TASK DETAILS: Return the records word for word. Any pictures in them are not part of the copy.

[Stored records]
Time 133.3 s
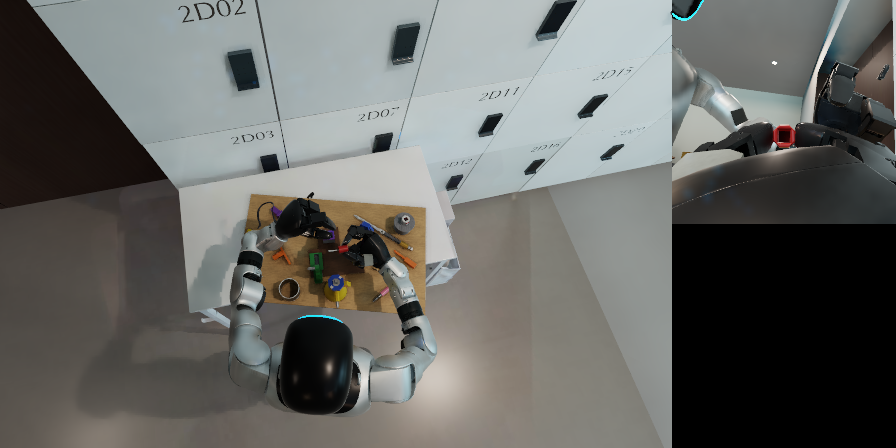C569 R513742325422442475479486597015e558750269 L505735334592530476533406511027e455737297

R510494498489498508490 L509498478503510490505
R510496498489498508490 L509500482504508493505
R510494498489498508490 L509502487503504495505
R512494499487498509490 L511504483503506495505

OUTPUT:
Time 133.3 s
C569 R513742325422442475479486597015e558750269 L505735334592530476533406511027e455737297

R510494498489498508490 L509498478503510490505
R510496498489498508490 L509500482504508493505
R510494498489498508490 L509502487503504495505
R512494499487498509490 L511504483503506495505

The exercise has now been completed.